Licensee procedure 08-S-08-5, Environmental Reporting, Revision 109, implements this requirement and, in Section 6.6.3, states, in part, report a summary of the types solid radioactive waste released and shipped offsite in the ARERR including the container type and volume, type of waste, total curie quantity, principle radionuclides, and solidification agent. Contrary to the above, the ARERR submitted to the NRC for 2012 did not include a complete summary of the quantities of solid waste released from the unit as outlined in Regulatory Guide 1.21, Revision 1, June 1974, per Table 3.

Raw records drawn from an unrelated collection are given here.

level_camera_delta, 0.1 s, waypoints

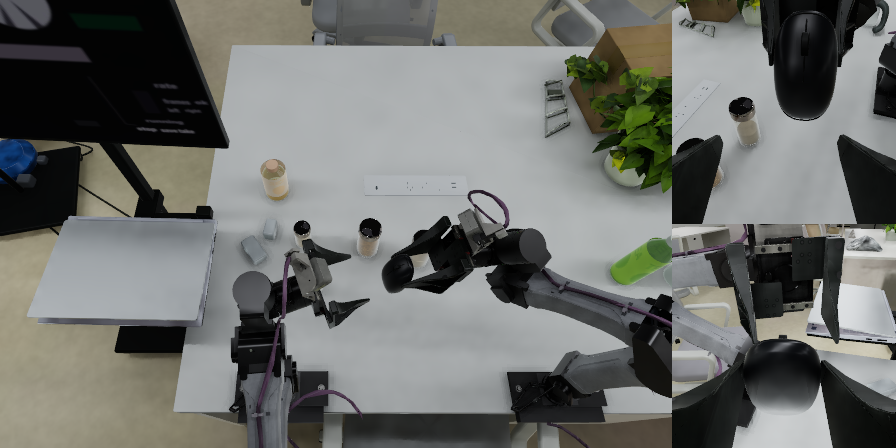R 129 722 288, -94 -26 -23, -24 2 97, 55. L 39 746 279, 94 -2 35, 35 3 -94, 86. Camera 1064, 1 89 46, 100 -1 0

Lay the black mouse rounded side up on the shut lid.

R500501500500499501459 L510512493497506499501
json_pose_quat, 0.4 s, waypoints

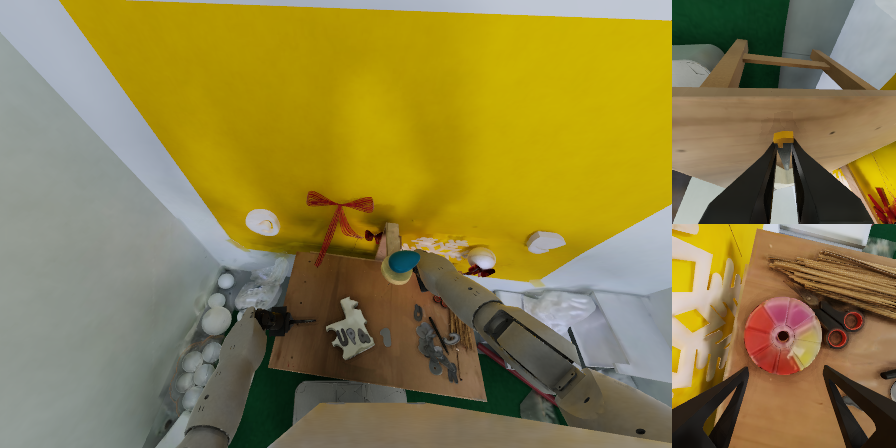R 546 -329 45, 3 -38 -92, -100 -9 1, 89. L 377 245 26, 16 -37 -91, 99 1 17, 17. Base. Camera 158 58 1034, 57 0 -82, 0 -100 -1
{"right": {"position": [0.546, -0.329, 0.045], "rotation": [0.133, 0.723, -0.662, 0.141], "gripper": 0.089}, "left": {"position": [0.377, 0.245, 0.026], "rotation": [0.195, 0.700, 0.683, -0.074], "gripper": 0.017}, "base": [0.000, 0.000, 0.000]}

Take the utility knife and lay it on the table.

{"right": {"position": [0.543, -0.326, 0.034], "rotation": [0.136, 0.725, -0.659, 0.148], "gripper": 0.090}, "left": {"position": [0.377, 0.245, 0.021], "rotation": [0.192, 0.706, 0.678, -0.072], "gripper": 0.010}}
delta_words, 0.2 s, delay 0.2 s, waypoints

Specifically, in 2012 the licensee made at least 41 solid radwaste shipments (totaling 157 millicuries) offsite to waste processor, ISI in Oak Ridge, Tennessee, but the licensee counted those as radioactive material shipments and not solid radioactive waste released from GGN. Consequently, the licensee failed to fully report in the 2012 ARERR the type of waste shipped offsite, estimate of major nuclides composition in waste, and number of solid waste shipments offsite.

This violation was determined to be of very low safety significance and was entered into the corrective action program as CR-GGN-2012-03991. The finding was being treated as a non-cited violation, consistent with Section 2.3.2 of the NRC Enforcement Policy:

NCV 05000416/2013004-06, Failure to Include Some Solid Radwaste Released in the 2012 Regulatory Guide 1.21 Annual Effluent Report.

OTHER ACTIVITIES

Cornerstones: Initiating Events, Mitigating Systems, Barrier Integrity, Emergency Preparedness, Public Radiation Safety, Occupational Radiation Safety, and Physical Protection

4OA1 Performance Indicator Verification

.1 Data Submission Issue

a. Inspection Scope

The inspectors performed a review of the performance indicator data submitted by the licensee for the second Quarter 2013 performance indicators for any obvious inconsistencies prior to its public release in accordance with Inspection Manual Chapter 0608, Performance Indicator Program.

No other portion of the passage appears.